Saturday, September 8, 2012

My Easter Thursday

"Disappear Your fear, resurrect your audacity." Is a quote that found it's way to me by way of a free will astrology horoscope. about a year ago. I was at a job that I was not particularly skilled at, sales, so I was having a hard time. I wrote the phrase down on a little piece of paper so I would always remember it, it seemed like a phrase that would come in handy some day, I can't tell you how often I've repeated that phrase to myself since this has happened to me and finally, it happened!. On Thursday, due to a large quantity of caffiene and a good anniversary dinner the night before, I finally came back from the land of the walking brain dead.

When we first came home from the hospital Matt and I had numerous arguments caused mainly by frustration on both our parts because I could barely do anything on my own. Matt would accuse me of no trying, which just upset me because I felt that getting out of bed was giving it my best, now that I've managed to wake up a bit, I've been thinking about that a bit and yesterday I realized Matt was right, damnit, as usual.
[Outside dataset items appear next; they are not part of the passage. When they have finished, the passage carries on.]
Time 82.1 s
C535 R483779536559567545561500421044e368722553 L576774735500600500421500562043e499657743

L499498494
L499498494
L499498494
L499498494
I was so depressed and unaware of what was going on around me, I barely tried to pay attention to anything long enough to figure out how to do it on my own, like taking my meds or putting my leg brace on. or getting dressed. I really didn't try, because now that I am trying to be present I can feel the difference and it feels good! I no longer leave giant messes behind me everywhere I go because I make sure I pick up after myself these days, it's not that I didn't care, I did. I  was so depressed I became apathetic, which goes very against my headstrong, independent nature. I am thrilled that I am now attentive enough that I can now lock myself in the bathroom without Matt having to worry about me falling and him not being able to get to me. It's a level of independence that I took for granted. Not only do I feel that my  personality is now normalizing back to what it actually is, I feel I am now acting like a grown up, after doing thing the way a three year old would do them for months, that feels great. do tryluy feel resurrected.